Antes que Guilherme pudesse se gabar para a turma, a porta da sala se abriu com um estrondo. Era Adriano, segurando uma pilha de papéis.
— Professora Pilar, podemos discutir questões pedagógicas urgentes? — disse ele, com a voz mais firme do que o necessário.
Guilherme estreitou os olhos.
— Questões pedagógicas? Agora? — resmungou, baixinho.
Adriano entrou na sala com passos decididos, mas ao se aproximar da mesa de Pilar, o nervosismo começou a tomar conta. Ele tentou colocar os papéis na mesa, mas, como se o universo estivesse conspirando contra ele, todos os papéis escorregaram de suas mãos, espalhando-se pelo chão. Pilar olhou para baixo, atônita, enquanto Adriano, vermelho de vergonha, tentava desesperadamente recolher os papéis.
— Desculpe, eu... é só uma... uma discussão importante sobre... ahn... inclusão educacional! — gaguejou Adriano, quase derrubando a cadeira ao se levantar.
Pilar, tentando manter a compostura, inclinou-se para ajudá-lo, mas não conseguiu esconder o sorriso.
— Está tudo bem, diretor. Podemos discutir isso depois. Parece que o senhor está com um dia... complicado.
Adriano, ainda de joelhos no chão, segurando os papéis amassados, balançou a cabeça.
— Claro, claro. Nada que eu não possa... resolver.
Enquanto isso, Guilherme aproveitava a cena.
— Parece que o diretor tá precisando de uma aula sobre equilíbrio — cochichou para Rafael, que riu baixo.
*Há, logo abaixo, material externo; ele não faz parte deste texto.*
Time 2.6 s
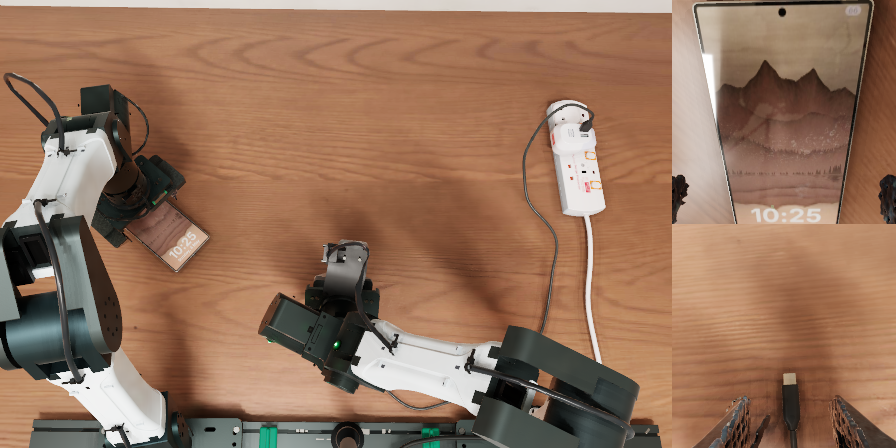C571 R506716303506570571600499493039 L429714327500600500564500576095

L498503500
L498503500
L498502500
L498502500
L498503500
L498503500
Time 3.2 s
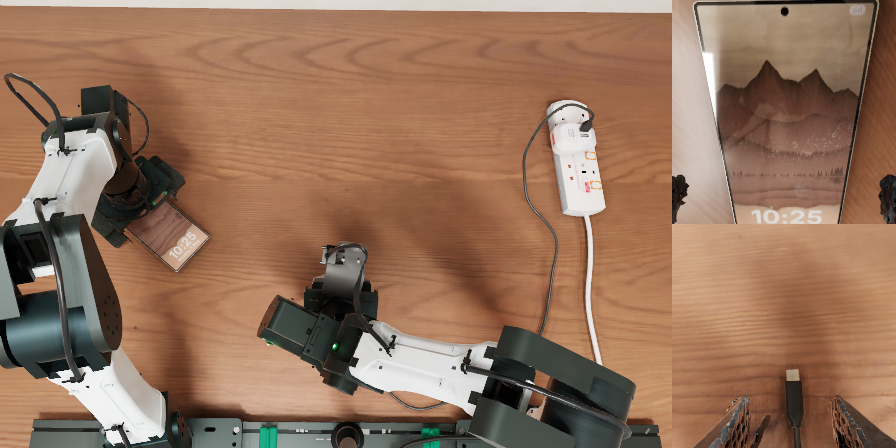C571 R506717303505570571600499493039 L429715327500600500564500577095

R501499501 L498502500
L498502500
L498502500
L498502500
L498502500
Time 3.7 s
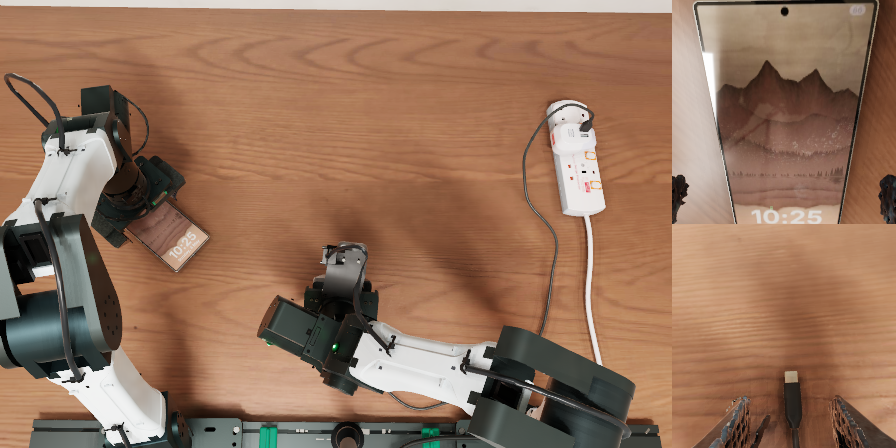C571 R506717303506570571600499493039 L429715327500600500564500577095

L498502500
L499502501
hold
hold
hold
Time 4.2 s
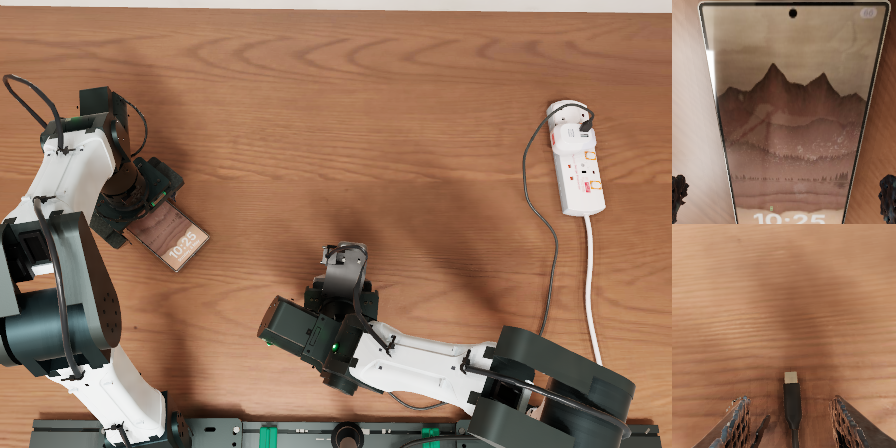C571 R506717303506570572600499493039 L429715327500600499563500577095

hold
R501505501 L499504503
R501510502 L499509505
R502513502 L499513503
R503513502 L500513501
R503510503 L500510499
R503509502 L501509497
A guerra de flertes estava declarada. De um lado, o diretor desajeitado, tentando parecer sério e intelectual, mas tropeçando em suas próprias tentativas. Do outro, Guilherme, com suas flores de papel e trocadilhos mal disfarçados, tentando conquistar o coração de Pilar com criatividade. Pilar, no meio de tudo isso, começava a achar que estava presa em um tipo muito estranho de azar amoroso.
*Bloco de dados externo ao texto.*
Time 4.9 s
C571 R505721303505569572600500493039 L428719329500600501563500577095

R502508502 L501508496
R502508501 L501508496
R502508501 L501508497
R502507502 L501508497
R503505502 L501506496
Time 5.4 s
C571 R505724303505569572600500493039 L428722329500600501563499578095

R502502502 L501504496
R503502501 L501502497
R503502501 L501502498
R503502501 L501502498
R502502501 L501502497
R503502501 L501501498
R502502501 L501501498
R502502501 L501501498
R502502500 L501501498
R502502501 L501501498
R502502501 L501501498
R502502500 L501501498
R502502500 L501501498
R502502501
Adriano finalmente conseguiu se levantar, ajeitando a gravata e tentando recuperar a dignidade.
— Eu... volto mais tarde, professora. A gente... conversa sobre a inclusão. — E, sem esperar resposta, saiu da sala com pressa, quase tropeçando novamente.
Pilar suspirou, ainda sorrindo, e colocou as flores de origami na mesa.
— Vocês dois estão me dando muito o que pensar hoje... — murmurou, balançando a cabeça.
Guilherme olhou para Rafael e, com um sorriso vitorioso, sussurrou:
— Primeiro round: Guilherme.
Mas ele sabia que a batalha estava longe de acabar.